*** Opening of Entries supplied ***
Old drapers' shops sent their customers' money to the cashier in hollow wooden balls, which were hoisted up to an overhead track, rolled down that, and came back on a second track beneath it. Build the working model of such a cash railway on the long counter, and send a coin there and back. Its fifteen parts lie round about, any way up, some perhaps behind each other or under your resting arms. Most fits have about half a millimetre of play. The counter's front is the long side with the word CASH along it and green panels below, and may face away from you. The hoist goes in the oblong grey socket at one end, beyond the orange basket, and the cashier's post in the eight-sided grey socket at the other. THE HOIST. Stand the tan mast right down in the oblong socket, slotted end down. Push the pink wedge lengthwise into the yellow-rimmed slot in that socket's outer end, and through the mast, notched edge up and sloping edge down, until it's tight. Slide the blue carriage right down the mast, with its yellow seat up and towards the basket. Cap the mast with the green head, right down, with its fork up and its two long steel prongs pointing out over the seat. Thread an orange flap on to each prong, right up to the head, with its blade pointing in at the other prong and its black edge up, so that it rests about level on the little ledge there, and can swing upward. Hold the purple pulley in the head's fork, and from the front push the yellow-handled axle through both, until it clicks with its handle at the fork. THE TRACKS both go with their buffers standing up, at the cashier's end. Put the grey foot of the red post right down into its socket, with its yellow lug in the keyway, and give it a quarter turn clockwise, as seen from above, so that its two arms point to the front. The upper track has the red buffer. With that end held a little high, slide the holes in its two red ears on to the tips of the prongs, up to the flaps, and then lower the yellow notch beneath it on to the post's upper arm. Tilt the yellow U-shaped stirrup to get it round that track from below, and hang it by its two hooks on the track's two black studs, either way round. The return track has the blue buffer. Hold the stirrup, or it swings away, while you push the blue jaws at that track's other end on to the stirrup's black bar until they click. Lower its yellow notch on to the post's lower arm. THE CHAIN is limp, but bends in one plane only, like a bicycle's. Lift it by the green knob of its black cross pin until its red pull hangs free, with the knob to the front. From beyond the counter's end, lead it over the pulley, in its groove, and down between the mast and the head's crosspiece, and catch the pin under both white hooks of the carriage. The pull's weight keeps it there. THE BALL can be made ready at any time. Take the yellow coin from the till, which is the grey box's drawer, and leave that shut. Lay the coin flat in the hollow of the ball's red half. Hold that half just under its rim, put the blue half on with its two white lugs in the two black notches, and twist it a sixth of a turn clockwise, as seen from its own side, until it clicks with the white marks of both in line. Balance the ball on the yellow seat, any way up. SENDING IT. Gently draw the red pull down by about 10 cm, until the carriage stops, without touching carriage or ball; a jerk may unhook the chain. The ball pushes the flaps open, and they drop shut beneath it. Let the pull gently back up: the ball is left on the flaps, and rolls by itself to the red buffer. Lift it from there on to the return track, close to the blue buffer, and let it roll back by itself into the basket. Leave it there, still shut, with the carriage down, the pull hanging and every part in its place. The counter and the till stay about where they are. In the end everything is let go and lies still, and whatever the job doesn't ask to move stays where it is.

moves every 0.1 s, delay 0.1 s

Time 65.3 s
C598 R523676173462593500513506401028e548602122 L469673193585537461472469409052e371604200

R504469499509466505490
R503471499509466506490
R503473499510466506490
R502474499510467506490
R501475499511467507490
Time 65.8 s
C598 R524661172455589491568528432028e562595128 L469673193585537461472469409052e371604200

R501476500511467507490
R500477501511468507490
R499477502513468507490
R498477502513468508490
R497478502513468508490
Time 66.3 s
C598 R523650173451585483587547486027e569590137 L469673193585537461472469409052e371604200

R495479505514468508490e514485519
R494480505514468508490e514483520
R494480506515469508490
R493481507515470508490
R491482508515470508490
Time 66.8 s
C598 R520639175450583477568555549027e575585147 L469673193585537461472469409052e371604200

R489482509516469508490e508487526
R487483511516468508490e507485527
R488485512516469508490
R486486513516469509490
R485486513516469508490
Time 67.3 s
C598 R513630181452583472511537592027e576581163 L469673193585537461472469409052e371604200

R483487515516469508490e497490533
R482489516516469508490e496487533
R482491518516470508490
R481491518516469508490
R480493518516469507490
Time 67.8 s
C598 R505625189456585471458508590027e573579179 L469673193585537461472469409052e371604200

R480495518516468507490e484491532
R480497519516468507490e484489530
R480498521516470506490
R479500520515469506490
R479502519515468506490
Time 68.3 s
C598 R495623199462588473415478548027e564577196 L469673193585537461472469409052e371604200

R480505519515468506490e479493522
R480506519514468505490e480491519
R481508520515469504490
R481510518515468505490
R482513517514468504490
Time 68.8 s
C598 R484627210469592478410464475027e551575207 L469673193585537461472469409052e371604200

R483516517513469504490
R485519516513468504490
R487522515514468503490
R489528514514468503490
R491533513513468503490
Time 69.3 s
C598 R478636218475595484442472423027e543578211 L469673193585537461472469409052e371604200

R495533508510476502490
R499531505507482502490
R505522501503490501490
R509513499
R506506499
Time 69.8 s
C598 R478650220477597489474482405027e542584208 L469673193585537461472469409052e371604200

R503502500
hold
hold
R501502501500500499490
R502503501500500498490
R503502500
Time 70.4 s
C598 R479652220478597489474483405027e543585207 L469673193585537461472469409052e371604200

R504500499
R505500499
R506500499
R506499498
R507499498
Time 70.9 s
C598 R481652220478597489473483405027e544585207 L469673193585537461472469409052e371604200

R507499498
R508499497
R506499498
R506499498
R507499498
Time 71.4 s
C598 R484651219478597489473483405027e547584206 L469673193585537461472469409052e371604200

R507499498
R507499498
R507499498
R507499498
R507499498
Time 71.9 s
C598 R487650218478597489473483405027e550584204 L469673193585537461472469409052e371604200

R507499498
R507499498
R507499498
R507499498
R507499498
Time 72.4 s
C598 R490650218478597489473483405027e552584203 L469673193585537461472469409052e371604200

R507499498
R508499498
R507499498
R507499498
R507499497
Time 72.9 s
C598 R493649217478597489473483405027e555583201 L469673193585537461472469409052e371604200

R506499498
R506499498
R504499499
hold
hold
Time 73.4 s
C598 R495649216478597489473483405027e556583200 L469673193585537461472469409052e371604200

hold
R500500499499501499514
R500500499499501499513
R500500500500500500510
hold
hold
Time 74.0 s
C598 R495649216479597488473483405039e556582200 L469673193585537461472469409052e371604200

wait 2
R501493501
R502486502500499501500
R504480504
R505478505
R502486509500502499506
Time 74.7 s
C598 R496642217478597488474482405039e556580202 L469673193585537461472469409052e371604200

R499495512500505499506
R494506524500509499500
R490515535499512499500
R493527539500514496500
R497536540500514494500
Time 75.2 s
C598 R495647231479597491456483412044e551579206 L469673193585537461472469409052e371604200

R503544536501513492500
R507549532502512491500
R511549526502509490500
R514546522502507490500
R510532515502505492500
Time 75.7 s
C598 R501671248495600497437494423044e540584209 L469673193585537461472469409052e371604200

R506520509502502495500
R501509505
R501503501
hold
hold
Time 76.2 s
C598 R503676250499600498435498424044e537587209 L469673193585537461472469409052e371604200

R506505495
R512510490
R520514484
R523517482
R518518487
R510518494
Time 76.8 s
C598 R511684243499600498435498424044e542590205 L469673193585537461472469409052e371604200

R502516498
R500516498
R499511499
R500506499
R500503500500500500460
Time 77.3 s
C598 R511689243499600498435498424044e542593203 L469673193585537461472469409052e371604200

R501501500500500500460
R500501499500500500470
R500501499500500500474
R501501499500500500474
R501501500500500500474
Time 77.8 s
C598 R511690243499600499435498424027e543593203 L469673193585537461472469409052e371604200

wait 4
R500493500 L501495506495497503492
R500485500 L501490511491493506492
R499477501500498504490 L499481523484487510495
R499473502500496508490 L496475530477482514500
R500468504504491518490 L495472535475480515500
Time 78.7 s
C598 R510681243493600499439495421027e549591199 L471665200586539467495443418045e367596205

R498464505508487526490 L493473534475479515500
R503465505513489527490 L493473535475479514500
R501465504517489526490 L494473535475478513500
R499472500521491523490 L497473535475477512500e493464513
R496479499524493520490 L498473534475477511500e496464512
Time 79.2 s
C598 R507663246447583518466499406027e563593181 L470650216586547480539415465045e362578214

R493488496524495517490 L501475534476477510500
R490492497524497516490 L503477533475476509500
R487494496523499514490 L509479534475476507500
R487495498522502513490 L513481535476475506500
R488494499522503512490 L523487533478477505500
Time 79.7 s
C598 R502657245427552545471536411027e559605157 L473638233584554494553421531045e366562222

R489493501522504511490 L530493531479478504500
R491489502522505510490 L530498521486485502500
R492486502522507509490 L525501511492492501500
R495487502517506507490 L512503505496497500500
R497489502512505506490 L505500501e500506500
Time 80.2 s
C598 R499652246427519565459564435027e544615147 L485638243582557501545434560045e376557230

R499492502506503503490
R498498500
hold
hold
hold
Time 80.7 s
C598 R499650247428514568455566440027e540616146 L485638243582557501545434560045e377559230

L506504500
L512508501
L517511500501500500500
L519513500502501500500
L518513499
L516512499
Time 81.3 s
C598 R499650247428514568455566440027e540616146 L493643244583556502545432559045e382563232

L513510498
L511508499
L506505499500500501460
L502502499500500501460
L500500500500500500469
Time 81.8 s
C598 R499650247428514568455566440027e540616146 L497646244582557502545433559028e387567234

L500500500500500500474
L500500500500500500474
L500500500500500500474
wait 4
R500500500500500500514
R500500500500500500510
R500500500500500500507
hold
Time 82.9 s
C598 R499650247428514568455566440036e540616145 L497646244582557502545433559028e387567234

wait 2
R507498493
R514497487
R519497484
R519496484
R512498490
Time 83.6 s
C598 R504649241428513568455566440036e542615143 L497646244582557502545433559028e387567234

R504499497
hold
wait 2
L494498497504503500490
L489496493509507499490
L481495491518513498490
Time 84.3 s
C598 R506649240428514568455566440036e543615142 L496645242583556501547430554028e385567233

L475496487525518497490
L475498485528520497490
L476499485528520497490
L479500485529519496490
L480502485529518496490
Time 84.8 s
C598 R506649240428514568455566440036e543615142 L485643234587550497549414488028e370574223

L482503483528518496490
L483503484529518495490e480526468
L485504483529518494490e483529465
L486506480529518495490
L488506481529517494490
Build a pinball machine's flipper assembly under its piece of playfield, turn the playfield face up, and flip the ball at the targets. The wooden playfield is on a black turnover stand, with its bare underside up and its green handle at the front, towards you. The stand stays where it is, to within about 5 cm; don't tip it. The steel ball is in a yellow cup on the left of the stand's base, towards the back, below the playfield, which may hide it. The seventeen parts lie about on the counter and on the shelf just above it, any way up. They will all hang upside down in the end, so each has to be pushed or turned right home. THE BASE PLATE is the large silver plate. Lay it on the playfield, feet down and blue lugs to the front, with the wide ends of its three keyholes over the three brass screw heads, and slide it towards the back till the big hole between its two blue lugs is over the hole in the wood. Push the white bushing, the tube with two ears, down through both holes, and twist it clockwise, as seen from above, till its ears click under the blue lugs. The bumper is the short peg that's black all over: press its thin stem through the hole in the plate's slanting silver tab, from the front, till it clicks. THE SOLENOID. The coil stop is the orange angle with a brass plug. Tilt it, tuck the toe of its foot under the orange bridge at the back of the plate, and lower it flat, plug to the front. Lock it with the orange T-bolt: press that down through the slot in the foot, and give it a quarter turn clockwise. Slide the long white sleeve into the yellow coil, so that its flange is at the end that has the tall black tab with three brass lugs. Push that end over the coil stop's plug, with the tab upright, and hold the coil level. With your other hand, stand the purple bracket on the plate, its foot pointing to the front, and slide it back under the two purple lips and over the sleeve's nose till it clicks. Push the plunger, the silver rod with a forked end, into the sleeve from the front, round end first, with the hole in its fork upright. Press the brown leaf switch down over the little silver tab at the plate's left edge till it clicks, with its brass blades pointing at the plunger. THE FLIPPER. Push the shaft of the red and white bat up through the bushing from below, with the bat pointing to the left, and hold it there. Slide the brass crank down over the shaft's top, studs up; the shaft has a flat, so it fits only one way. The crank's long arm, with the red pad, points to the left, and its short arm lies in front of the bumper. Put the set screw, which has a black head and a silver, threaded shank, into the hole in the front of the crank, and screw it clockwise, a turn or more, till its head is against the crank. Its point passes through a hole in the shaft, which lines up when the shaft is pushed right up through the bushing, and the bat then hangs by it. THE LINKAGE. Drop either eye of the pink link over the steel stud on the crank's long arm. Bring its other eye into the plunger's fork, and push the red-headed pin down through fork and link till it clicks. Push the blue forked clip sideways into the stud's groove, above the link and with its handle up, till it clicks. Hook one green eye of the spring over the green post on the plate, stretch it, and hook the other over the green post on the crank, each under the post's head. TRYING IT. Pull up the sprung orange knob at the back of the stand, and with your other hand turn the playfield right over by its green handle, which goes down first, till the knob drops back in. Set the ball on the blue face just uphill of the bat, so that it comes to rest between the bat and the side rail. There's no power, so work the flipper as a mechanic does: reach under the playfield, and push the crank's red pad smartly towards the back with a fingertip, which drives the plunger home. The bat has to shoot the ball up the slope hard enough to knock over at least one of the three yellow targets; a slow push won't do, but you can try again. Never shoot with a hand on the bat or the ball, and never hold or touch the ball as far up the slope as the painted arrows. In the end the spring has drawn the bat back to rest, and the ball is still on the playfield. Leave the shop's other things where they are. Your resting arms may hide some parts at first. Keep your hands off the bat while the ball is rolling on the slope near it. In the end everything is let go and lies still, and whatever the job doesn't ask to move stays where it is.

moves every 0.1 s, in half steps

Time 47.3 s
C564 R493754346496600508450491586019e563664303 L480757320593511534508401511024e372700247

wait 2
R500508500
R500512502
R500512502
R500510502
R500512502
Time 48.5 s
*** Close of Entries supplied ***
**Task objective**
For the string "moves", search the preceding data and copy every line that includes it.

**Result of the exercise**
moves every 0.1 s, delay 0.1 s
moves every 0.1 s, in half steps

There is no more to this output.